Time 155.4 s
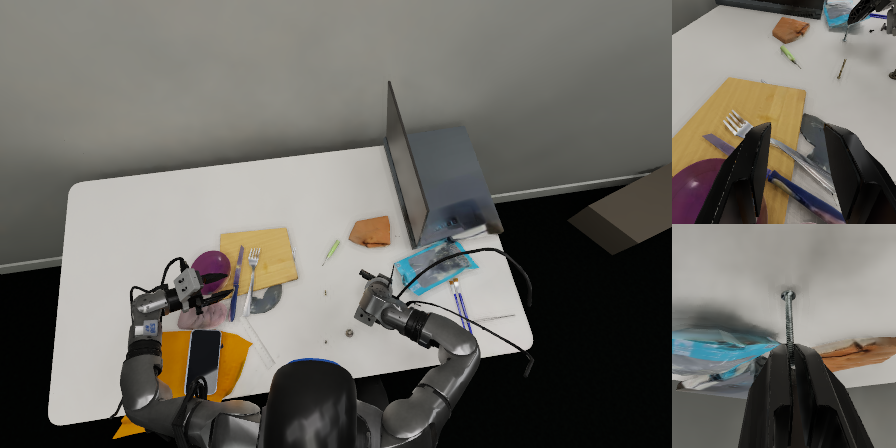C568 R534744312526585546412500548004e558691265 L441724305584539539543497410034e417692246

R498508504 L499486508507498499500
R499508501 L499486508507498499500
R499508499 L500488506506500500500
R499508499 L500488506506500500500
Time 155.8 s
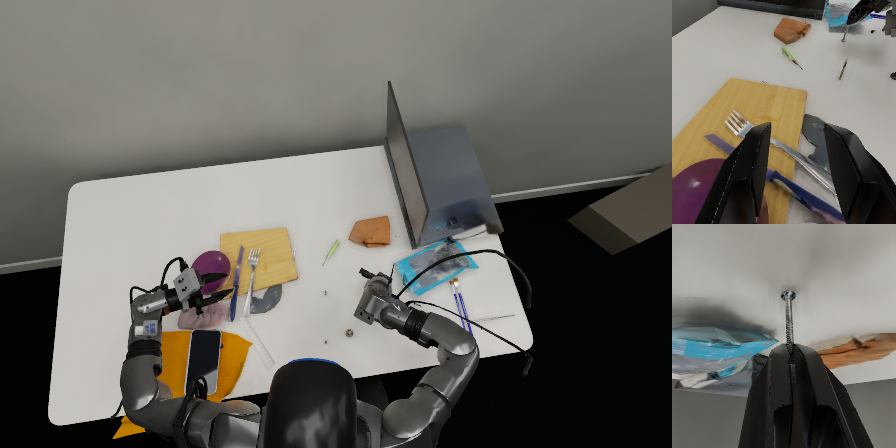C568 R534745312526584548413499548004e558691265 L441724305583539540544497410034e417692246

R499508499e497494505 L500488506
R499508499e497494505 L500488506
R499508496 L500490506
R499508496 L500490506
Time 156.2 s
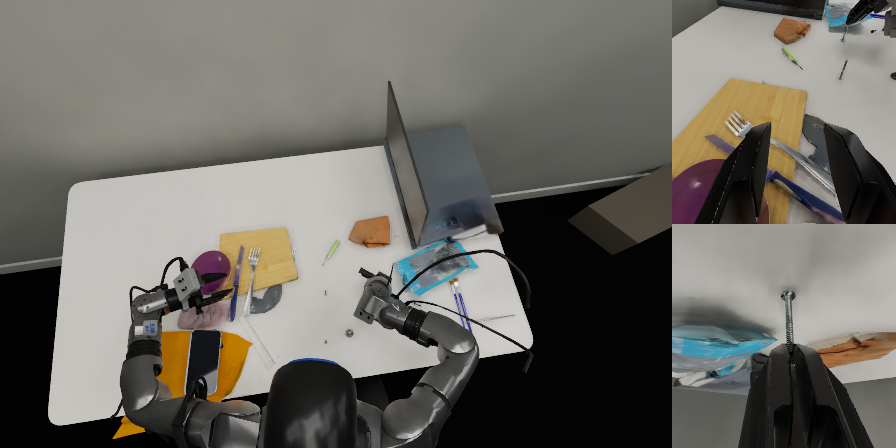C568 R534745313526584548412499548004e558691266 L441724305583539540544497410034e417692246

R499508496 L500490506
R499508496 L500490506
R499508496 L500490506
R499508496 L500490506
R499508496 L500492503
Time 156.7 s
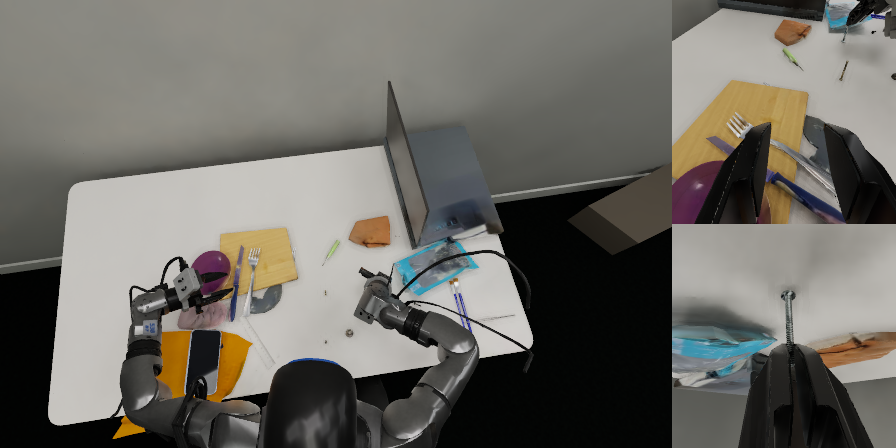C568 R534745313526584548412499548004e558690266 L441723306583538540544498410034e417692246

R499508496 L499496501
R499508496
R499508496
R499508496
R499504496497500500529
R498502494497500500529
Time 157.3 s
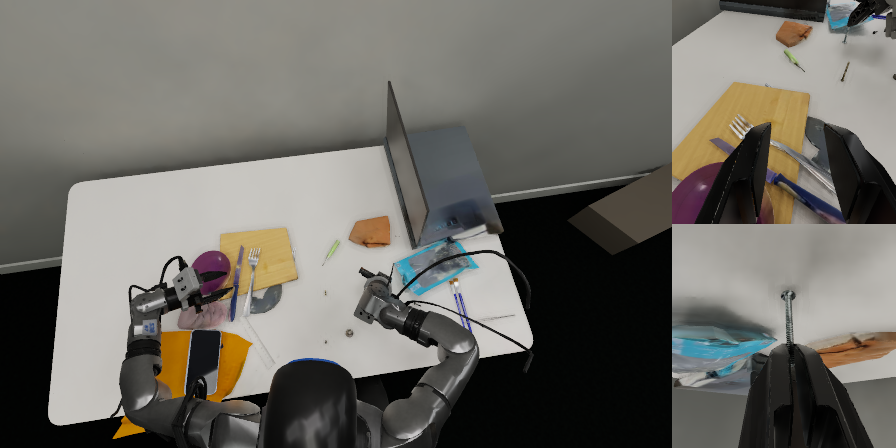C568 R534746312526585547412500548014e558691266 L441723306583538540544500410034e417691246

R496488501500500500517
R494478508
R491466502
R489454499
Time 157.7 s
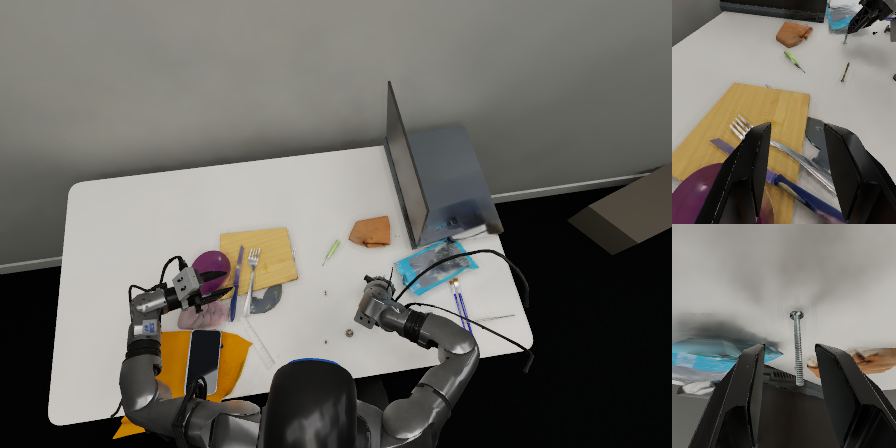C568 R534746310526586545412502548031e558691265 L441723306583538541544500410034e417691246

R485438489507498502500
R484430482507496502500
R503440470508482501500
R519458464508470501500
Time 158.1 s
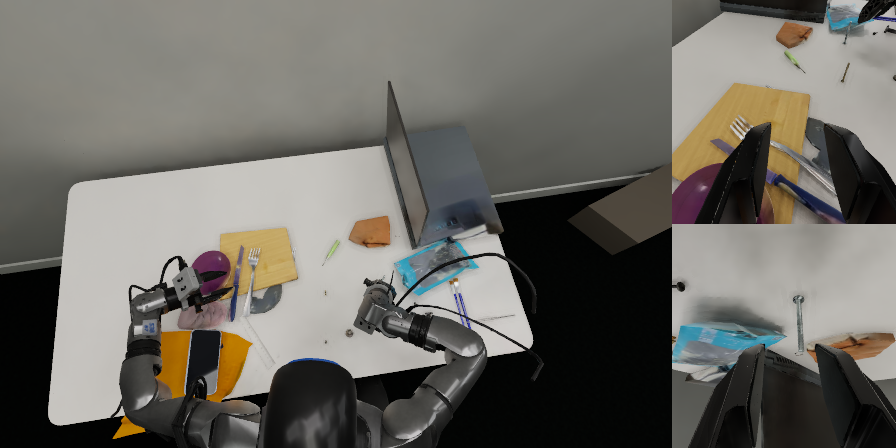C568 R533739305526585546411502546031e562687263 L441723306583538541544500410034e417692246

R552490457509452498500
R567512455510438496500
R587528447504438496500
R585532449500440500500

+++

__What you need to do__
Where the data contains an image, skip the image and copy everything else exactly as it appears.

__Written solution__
Time 155.4 s
C568 R534744312526585546412500548004e558691265 L441724305584539539543497410034e417692246

R498508504 L499486508507498499500
R499508501 L499486508507498499500
R499508499 L500488506506500500500
R499508499 L500488506506500500500
Time 155.8 s
C568 R534745312526584548413499548004e558691265 L441724305583539540544497410034e417692246

R499508499e497494505 L500488506
R499508499e497494505 L500488506
R499508496 L500490506
R499508496 L500490506
Time 156.2 s
C568 R534745313526584548412499548004e558691266 L441724305583539540544497410034e417692246

R499508496 L500490506
R499508496 L500490506
R499508496 L500490506
R499508496 L500490506
R499508496 L500492503
Time 156.7 s
C568 R534745313526584548412499548004e558690266 L441723306583538540544498410034e417692246

R499508496 L499496501
R499508496
R499508496
R499508496
R499504496497500500529
R498502494497500500529
Time 157.3 s
C568 R534746312526585547412500548014e558691266 L441723306583538540544500410034e417691246

R496488501500500500517
R494478508
R491466502
R489454499
Time 157.7 s
C568 R534746310526586545412502548031e558691265 L441723306583538541544500410034e417691246

R485438489507498502500
R484430482507496502500
R503440470508482501500
R519458464508470501500
Time 158.1 s
C568 R533739305526585546411502546031e562687263 L441723306583538541544500410034e417692246

R552490457509452498500
R567512455510438496500
R587528447504438496500
R585532449500440500500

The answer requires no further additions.